Eis dois excertos de testemunhos a partir dos laboratórios de insanidade em que se tornaram as escolas, cortesia de um@ DGAE que continua a insistir no desvario:

(…)

A acrescer a esta barafunda, tenho horários inferiores a 8 horas que estão desde o dia 15 de setembro a aguardar colocação ou orientações sobre o que fazer. Estão dados como válidos pela DGEstE mas não foram processados pela DGAE nas três Reservas de Recrutamento nem podem ser (por enquanto) enviados para Contratação de Escola. O curioso é que nem sequer foram submetidos à RR, sendo que num dos grupos de recrutamento já nem há docentes do quadro por colocar.
Porquê este atraso? Pois não sei e na DGEstE, que os validam, também não sabem dar resposta pois a DGAE não os informa de nada. E às escolas a informação é a mesma.
***
(…)
A última da DGAE é andar a contactar os diretores das escolas que fizeram tudo direitinho (sim, aqueles que obedeceram às ordens e colocaram na BCE ofertas para todos os grupos de recrutamento que exisitam na escola) e intimá-los a colocar também ofertas para os restantes grupos de recrutamento, mesmo sabendo que será impossível abrir vagas para esses grupos… No nosso caso, tivemos que abrir potenciais “vagas” para Latim/Grego ou Ciências Agropecuárias… Perante a incredulidade do Diretor e de toda a Direção, que se estava a aperceber do conteúdo da conversa, a senhora, do outro lado insistia, que sim, que o Diretor tinha de obedecer à ordem de criar ofertas para esses grupos porque… (risota!) podia haver um aluno a pedir transferência para a nossa escola que precisasse de um professor daqueles grupos de recrutamento!

Esta gente não sabe que as turmas são homologadas superiormente, que as escolas já sabem os cursos/disciplinas que vão ter até ao final do ano e que se um aluno se pretende transferir para uma determinada escola que não tem, por exemplo, uma determinada disciplina a solução é escolher outra escola ou outra disciplina…

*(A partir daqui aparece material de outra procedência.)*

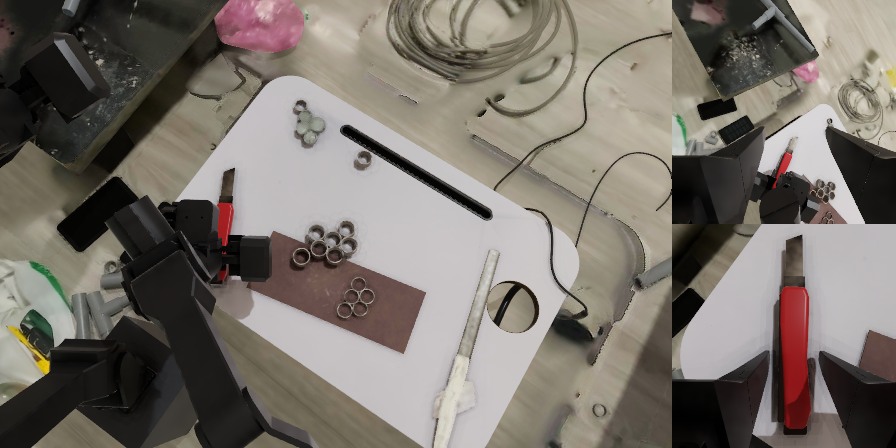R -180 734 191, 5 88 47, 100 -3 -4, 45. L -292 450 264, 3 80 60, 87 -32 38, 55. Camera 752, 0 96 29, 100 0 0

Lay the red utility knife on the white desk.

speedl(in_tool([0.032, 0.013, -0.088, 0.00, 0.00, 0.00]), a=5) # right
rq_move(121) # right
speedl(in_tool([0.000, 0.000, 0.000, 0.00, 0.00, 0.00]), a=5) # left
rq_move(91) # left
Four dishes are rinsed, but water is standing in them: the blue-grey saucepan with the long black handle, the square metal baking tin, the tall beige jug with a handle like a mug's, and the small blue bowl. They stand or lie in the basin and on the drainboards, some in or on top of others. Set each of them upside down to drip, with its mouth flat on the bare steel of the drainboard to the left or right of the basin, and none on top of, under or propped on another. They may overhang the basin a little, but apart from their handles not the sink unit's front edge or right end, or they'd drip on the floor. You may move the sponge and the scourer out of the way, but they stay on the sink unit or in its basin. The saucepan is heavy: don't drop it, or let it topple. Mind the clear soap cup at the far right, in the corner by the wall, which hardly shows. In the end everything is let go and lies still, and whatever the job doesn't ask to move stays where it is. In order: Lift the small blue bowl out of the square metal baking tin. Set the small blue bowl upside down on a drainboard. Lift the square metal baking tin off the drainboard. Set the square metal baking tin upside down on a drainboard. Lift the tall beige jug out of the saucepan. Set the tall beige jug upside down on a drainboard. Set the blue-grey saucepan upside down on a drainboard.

A gente precisa é de professores nas escolas e não de mais confusão e sobrecarga na já de si inoperante plataforma da DGAE. E os colegas que, mesmo assim, concorrem a muitas ofertas virtuais (que podem ou não concretizar-se ao longo do ano letivo), não precisam de mais “tralha” na plataforma.

 

Comunicado: COMUNICADO APAGARDUNHA XISTO.

Recolha do Livresco:

Pais indignados com revogação de colocações de professores

«Não basta vir pedir de novo “desculpem”. Já chega!», diz a associação de pais CNIPE. Já o Sindicato Nacional dos Professores Licenciados mostrou a sua disponibilidade para prestar apoio jurídico aos docentes que tenham ficado sem colocação, após a divulgação das novas listas.

Crato «não tem condições para continuar como ministro»

Comentário de Constança Cunha e Sá na TVI24 sobre o concurso de professores anulado, que provoca confusão nas escolas.

Pais e sindicatos dizem que, tal como no ano lectivo passado, muitos profissionais ainda não foram colocados.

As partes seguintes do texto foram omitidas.